Ik haalde mijn telefoon uit mijn zak, toetste een nummer in en zag dat Miranda zich steeds drukker maakte.
'Ahn-dre-ah!' fluisterde ze, te chic om een scène te maken. 'Wat moet dat voorstellen? Ik zeg dat mijn dochters onmiddellijk een paspoort nodig hebben en jij besluit gezellig te gaan telefoneren? Verkeer je soms in de onjuiste veronderstelling dat ik je daarvoor heb meegenomen naar Parijs?'
Mijn vader nam in zijn spreekkamer na drie keer rinkelen op, maar ik zei niet eens hallo.
'Pap, ik neem het eerste vliegtuig dat ik kan krijgen. Ik bel je zodra ik op het vliegveld in New York ben. Ik kom naar huis.' Ik klapte de telefoon dicht voordat hij iets terug kon zeggen en keek Miranda aan, die oprecht verbaasd leek. Er brak een glimlach door de hoofdpijn en misselijkheid toen ik besefte dat ze heel even sprakeloos was, dankzij mij. Helaas herstelde ze zich snel. Er bestaat een kansje dat ik niet ontslagen zou zijn als ik onmiddellijk had gesmeekt, alles had uitgelegd en niet zo opstandig had gedaan, maar ik kon geen greintje zelfbeheersing meer opbrengen.
'Ahn-dre-ah, je snapt toch wel waar je mee bezig bent, hè? Je weet dat als je nu vertrekt, ik gedwongen zal zijn...'
'Fuck you, Miranda. Fuck you!'
Ze hapte hoorbaar naar adem en sloeg geschrokken haar hand voor haar mond, en ik voelde hoe een flink aantal modeminnaars zich omdraaide om te kijken waar die commotie vandaan kwam. Ze begonnen te wijzen en te fluisteren, net zo geschokt als Miranda dat een of andere onbeduidende assistente zoiets durfde te zeggen - en niet erg zachtjes - tegen een van de grootste levende legenden in de modewereld.

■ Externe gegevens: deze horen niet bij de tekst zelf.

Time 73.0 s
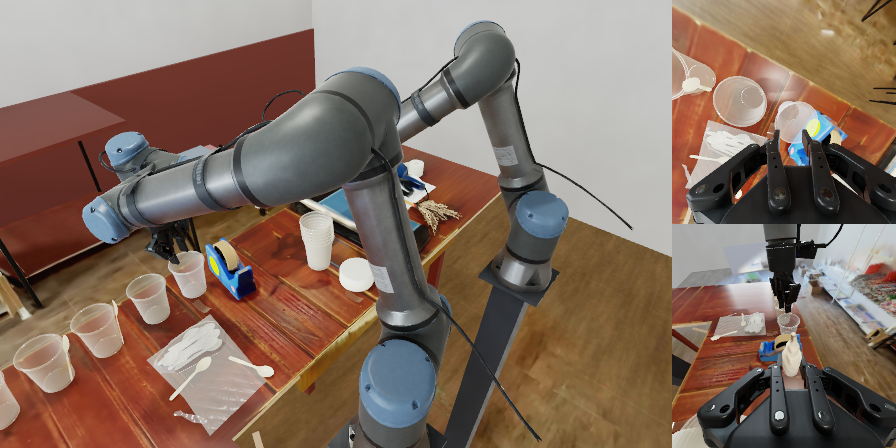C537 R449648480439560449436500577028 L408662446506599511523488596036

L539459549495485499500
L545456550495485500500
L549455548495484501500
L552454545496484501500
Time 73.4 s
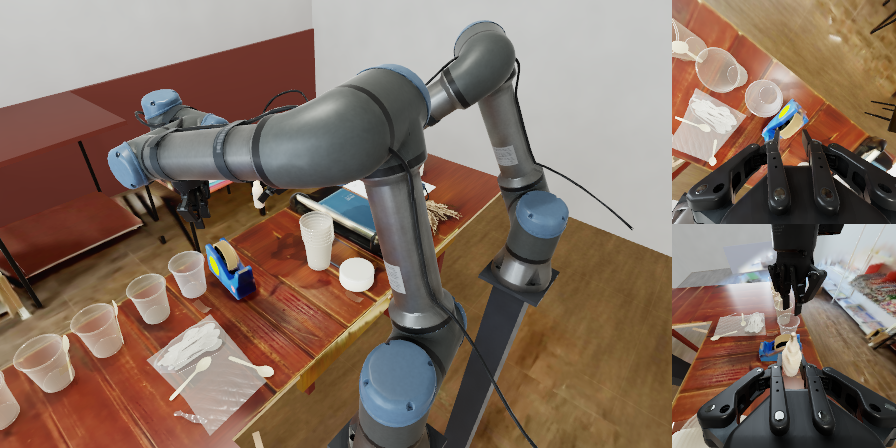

'Ahn-dre-ah!' Ze pakte me met haar klauwachtige hand bij mijn bovenarm, maar ik rukte hem los en zette een enorme glimlach op. Dit leek me bovendien een geschikt moment om op te houden met fluisteren en ons geheimpje met de anderen te delen.
'Het spijt me, Miranda,' zei ik met mijn gewone stem, die voor het eerst sinds ik in Parijs was niet vreselijk onvast klonk. 'Ik kan morgen helaas niet op je feestje komen. Dat begrijp je toch wel, hè? Het wordt vast enig, dus geniet er alsjeblieft van. Dat was het.' En voordat ze kon reageren, hees ik mijn tas wat hoger op mijn schouder en liep ik zonder me iets aan te trekken van de pijn die van mijn hielen tot mijn tenen door mijn voeten trok naar buiten om een taxi aan te houden. Ik kon me niet herinneren dat ik me ooit lekkerder had gevoeld. Ik ging naar huis.